Fifth, EPA’s proposed interpretation of Section 402(i) conflicts with the Energy
Policy Act’s criterion for determining which projects are eligible to receive
assistance under the Clean Coal Power Initiative:
To be eligible to receive assistance under this subtitle [i.e., the
Initiative], a project shall advance efficiency, environmental
performance, and cost competitiveness well beyond the level of
technologies that are in commercial service or have been demonstrated
on a scale that the Secretary determines is sufficient to demonstrate
that commercial service is viable as of [the Energy Policy Act’s effective
Energy Policy Act, § 402(a).
In other words, the Secretary of Energy must determine what already existing
technologies have been sufficiently demonstrated as commercially viable; only
projects which will advance technology “well beyond” those existing technologies are
eligible to receive assistance under Section 402. This is precisely why Congress
imposed the limit in Section 402(i), 42 U.S.C. § 15962(i), on EPA’s considering
facilities that receive this assistance when the agency sets new source performance
standards. The whole predicate of a grant of assistance under Section 402(a) is that
the project goes “well beyond” current technology. Congress erected an
informational barrier under Subsection (i) to prevent a feedback loop whereby
projects getting grants under Subsection (a) would be considered by EPA to
“adequately demonstrate” a technology for new source performance standard-
setting purposes. Likewise, under Section 402(a) the Secretary determines what
facilities are eligible for financial assistance; Section 402(i) prevents information

from those facilities from distorting EPA’s view of what is financially achievable
when the agency sets new source performance standards.
The Secretary of Energy makes eligibility determinations under Section 402(a)
through an independent exercise of discretion, not in consultation with EPA.
Compare § 402(a) (“a scale that the Secretary determines is sufficient”) with, e.g.,
§ 402(b)(3) (directing the Secretary to consult with the EPA Administrator prior to
setting technical milestones for projects receiving funding). EPA’s proposed
interpretation of Section 402(i) would undermine the Secretary’s discretionary
determinations: EPA, in determining that a technology is financially achievable,
would be able to rely heavily on facilities which the Secretary has already
determined go well beyond commercial viability.
Finally, EPA’s interpretations of provisions of the Energy Policy Act are not
entitled to deference. EPA asserts that its interpretations of Energy Policy Act
provisions “would be accorded deference” because the provisions in question
“involve[] the meaning of the Clean Air Act,” Technical Support Document at 6 &
n.8; see also id. at 13 n.21, but this is incorrect.

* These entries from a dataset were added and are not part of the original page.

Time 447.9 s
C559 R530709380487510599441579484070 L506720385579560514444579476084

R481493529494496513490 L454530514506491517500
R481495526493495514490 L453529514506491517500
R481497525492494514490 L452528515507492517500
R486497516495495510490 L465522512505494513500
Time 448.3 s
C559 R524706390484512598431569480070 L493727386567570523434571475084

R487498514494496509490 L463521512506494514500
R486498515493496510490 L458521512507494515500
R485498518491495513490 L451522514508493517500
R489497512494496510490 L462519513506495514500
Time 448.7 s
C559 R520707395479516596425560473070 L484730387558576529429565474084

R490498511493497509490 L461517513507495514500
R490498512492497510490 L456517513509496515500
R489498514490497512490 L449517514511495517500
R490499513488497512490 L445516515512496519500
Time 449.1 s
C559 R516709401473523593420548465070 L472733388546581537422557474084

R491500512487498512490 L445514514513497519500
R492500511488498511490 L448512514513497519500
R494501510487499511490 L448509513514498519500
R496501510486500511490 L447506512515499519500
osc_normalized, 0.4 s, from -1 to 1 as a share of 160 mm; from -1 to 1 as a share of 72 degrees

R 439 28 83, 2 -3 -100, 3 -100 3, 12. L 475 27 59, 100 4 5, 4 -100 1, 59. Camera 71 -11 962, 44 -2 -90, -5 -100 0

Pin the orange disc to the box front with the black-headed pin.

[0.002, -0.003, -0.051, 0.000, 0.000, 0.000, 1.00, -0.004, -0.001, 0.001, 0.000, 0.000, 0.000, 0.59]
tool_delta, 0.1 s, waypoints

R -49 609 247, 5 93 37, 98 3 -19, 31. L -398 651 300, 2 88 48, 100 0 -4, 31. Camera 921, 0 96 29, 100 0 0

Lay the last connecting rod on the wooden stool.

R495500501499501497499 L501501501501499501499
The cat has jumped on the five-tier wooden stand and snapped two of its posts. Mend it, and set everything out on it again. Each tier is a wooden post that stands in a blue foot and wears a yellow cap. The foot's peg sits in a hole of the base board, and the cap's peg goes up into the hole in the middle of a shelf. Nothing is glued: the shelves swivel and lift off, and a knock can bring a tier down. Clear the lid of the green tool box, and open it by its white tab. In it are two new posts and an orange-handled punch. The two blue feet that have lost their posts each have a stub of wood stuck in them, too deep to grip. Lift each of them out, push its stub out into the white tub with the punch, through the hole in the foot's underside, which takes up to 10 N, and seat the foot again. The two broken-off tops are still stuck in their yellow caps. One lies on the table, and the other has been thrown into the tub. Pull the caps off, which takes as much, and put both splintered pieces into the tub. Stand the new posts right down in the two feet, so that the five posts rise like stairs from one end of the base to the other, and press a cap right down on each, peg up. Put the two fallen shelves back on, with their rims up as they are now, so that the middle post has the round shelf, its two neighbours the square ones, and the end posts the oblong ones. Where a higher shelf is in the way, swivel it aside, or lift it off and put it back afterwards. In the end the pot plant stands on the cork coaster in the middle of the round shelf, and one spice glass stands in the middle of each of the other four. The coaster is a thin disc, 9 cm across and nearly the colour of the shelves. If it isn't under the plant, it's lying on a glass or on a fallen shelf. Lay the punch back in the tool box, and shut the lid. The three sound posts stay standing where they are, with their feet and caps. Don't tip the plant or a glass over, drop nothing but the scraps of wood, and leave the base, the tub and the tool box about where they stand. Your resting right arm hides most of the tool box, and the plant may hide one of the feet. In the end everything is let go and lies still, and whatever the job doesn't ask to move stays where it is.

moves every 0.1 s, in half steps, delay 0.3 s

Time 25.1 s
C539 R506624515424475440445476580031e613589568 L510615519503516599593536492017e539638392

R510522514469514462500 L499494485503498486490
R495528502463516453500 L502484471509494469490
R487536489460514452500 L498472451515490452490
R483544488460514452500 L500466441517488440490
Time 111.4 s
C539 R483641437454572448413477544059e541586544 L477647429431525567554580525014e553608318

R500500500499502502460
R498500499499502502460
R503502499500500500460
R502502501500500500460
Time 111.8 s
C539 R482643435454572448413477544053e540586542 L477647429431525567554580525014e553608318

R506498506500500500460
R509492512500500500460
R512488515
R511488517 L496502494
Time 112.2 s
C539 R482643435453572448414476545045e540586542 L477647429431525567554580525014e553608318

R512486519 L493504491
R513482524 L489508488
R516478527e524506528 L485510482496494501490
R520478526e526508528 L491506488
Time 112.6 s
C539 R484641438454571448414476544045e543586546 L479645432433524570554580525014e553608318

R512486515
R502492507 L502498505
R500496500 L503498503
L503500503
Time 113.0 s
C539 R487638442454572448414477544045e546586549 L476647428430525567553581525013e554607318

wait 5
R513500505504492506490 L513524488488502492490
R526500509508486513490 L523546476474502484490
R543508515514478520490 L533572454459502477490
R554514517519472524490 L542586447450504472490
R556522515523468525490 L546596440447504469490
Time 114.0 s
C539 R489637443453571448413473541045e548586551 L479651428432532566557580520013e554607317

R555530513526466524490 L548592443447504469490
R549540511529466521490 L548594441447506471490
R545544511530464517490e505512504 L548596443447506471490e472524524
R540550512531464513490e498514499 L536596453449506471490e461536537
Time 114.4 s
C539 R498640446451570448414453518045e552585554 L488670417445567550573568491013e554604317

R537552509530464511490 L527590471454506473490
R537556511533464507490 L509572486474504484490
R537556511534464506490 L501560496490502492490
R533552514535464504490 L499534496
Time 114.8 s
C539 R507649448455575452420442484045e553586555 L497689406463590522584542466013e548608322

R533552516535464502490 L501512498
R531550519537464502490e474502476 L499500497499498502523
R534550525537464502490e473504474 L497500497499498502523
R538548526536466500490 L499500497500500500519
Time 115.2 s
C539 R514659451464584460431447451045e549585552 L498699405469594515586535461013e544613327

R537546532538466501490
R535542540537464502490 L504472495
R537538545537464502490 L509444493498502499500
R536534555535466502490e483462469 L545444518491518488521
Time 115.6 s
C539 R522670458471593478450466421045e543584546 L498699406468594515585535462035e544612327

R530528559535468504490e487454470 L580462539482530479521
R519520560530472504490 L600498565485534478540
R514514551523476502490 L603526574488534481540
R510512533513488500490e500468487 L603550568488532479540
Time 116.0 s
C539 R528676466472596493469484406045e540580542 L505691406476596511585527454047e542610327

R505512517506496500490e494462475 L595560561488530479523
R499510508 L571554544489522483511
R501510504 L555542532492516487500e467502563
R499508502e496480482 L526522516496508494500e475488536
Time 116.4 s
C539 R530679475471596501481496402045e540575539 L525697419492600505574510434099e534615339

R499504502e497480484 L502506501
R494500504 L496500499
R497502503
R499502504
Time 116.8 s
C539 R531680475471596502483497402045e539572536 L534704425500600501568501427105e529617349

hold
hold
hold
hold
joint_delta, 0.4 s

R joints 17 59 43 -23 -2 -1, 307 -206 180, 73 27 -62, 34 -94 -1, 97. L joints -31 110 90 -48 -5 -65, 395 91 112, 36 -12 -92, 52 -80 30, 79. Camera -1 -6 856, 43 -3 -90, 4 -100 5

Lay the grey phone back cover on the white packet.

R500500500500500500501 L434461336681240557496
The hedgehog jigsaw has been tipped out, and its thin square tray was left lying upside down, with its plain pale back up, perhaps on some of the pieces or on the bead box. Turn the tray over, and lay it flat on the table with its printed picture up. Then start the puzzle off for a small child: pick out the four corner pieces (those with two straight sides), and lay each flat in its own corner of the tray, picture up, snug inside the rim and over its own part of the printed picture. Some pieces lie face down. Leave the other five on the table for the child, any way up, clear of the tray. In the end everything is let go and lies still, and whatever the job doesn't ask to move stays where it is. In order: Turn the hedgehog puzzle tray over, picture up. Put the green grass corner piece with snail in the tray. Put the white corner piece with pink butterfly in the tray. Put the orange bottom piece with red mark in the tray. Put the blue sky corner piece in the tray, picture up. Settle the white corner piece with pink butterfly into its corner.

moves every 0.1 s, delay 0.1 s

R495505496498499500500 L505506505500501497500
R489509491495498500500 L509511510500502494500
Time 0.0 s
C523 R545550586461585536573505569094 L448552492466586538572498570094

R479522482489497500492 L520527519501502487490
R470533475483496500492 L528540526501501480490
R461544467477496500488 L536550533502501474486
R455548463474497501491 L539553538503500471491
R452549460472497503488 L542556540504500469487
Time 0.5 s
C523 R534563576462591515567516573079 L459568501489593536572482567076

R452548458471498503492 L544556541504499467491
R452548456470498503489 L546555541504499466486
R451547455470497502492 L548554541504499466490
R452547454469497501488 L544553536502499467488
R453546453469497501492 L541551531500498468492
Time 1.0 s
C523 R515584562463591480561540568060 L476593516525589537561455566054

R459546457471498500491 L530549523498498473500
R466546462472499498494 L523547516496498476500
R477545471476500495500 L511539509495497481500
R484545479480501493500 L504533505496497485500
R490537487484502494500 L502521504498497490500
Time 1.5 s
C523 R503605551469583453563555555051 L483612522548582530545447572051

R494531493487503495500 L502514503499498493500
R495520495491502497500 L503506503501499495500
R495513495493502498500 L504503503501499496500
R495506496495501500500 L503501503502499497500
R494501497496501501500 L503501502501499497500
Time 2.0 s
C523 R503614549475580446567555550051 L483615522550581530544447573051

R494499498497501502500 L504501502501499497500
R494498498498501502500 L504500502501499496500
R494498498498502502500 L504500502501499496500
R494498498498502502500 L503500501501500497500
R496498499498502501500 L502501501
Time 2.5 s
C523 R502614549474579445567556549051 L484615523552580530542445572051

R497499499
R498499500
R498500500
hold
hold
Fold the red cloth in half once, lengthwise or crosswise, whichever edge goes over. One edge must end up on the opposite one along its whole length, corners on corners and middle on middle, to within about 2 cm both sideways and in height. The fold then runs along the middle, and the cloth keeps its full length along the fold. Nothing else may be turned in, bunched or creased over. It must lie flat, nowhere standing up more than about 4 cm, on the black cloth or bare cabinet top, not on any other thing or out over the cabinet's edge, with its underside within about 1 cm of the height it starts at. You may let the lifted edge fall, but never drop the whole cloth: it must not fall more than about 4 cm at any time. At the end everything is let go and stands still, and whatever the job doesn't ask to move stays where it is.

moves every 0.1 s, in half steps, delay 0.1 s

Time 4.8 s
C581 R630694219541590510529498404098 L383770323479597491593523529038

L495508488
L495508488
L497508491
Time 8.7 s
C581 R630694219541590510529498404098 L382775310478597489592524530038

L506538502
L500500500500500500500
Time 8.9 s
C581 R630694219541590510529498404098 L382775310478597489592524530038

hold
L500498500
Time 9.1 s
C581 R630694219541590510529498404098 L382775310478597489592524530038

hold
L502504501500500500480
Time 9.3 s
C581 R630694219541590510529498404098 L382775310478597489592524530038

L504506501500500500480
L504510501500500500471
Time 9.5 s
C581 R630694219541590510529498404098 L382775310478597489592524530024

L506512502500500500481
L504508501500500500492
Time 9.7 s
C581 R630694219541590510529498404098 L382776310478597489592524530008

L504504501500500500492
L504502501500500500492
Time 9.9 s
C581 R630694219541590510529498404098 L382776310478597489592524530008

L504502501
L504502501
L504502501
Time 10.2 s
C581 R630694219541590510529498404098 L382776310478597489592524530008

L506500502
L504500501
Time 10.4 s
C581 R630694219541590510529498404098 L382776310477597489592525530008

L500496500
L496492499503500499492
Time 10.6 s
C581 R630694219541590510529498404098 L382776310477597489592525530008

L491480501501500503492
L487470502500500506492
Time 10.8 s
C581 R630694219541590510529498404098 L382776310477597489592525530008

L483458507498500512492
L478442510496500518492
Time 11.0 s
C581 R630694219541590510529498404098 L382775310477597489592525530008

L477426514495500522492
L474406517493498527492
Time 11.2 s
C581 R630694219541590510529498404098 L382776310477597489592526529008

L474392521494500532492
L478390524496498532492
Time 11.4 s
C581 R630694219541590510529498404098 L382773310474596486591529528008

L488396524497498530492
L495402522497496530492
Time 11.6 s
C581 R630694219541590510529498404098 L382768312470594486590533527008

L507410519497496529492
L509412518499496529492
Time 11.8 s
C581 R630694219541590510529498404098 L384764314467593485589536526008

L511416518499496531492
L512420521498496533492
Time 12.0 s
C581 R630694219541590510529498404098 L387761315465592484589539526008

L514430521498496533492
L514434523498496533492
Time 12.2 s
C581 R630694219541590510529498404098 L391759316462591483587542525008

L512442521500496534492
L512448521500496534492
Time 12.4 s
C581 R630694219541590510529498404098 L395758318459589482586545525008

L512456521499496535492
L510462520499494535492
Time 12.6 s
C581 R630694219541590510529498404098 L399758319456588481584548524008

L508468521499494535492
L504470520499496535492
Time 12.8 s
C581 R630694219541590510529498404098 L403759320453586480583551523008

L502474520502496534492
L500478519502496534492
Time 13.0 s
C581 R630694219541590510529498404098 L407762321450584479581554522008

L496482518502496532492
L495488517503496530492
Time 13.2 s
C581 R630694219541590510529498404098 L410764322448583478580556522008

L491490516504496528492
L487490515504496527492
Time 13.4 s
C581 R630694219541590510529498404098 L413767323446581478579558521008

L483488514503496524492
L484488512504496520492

Under Chevron, U.S.A., Inc. v.
Natural Resources Defense Council, Inc., 467 U.S. 837, 844 (1984), an agency may
be entitled to deference regarding its “construction of a statutory scheme it is
entrusted to administer,” and for this reason it is well established that EPA is
entitled to deference in its interpretation of the Clean Air Act. E.g., Sierra Club v.
EPA, 294 F.3d 155, 160 (D.C. Cir. 2002). But an agency is not entitled to deference
in its interpretation of a statute which is it not “entrusted to administer.” E.g., City

of Olmsted Falls v. FAA, 292 F.3d 261, 270 (D.C. Cir. 2002) (“[W]hen we are faced
with an agency’s interpretation of a statute not committed to its administration, we
give no deference.”) (citing Ass’n of Civilian Technicians v. Fed. Labor Relations
Auth., 269 F.3d 1112, 1115-16 (D.C. Cir. 2001)); Dep’t of Treasury v. Fed. Labor
Relations Auth., 837 F.2d 1163, 1167 (D.C. Cir. 1988) (“[W]hen an agency interprets
a statute other than that which it has been entrusted to administer, its
interpretation is not entitled to deference.”).
EPA is not the agency “entrusted to administer” the Energy Policy Act. Instead,
that Act generally, and Section 402 in particular, are administered by the Secretary
of Energy. See Energy Policy Act § 2(4) (“‘Secretary’ means the Secretary of Energy”
except as provided otherwise); § 401(a) (authorizing appropriations “to the
Secretary to carry out the activities authorized by this subtitle,” i.e., Title IV
(“Coal”), Subtitle A (“Clean Coal Power Initiative”)). Similarly, the tax credit
regime at issue here is administered not by EPA, but rather by the Secretary of
Energy and the Secretary of the Treasury acting jointly. See Technical Support
Document at 7 (citing 26 U.S.C. § 48A(d)(1)).
Neither the financial-grant
provisions of Title IV of the Energy Policy Act nor the tax-credit provisions in Title
XIII delegate any rulemaking authority to EPA, a sine qua non for the invocation of
See United States v. Mead Corp., 533 U.S. 218, 226-27 (2001) (holding

Note that when certain environmental organizations (unsuccessfully) sought to enjoin the tax-credit program,
they properly sued the Treasury and Energy Departments—not EPA. Appalachian Voices v. Bodman, 587 F.
Supp. 2d 79, 83 (D.D.C. 2008) (“The defendants, the Department of Treasury (‘DOT’) and the Department of
Energy (‘DOE’), are responsible for administering programs established by the [Energy Policy Act] that provide
tax credits to companies that use clean coal technology.”) (emphasis added).
In a pending challenge to the Revised Proposal brought by the State of Nebraska, EPA has expressly conceded
that “[n]o provision of the [Energy] Policy Act provides” it with rulemaking authority. Reply Memorandum in
Support of EPA’s Motion to Dismiss at 3 n.1, Nebraska v. EPA, No. 14-3006 (D. Neb. Apr. 21, 2014).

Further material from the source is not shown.